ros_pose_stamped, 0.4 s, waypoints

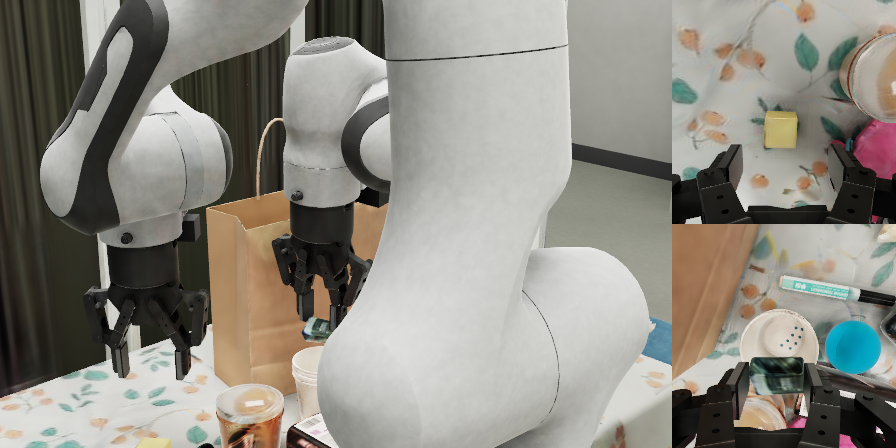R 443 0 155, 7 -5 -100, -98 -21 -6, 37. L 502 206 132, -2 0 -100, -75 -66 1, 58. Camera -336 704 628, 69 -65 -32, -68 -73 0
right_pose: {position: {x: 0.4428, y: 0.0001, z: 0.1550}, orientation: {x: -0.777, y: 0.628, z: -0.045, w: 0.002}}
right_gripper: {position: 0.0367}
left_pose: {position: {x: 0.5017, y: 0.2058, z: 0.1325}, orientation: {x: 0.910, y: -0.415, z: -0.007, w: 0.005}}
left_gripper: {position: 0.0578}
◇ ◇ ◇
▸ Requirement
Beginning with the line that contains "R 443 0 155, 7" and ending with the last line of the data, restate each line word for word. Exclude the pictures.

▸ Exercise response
R 443 0 155, 7 -5 -100, -98 -21 -6, 37. L 502 206 132, -2 0 -100, -75 -66 1, 58. Camera -336 704 628, 69 -65 -32, -68 -73 0
right_pose: {position: {x: 0.4428, y: 0.0001, z: 0.1550}, orientation: {x: -0.777, y: 0.628, z: -0.045, w: 0.002}}
right_gripper: {position: 0.0367}
left_pose: {position: {x: 0.5017, y: 0.2058, z: 0.1325}, orientation: {x: 0.910, y: -0.415, z: -0.007, w: 0.005}}
left_gripper: {position: 0.0578}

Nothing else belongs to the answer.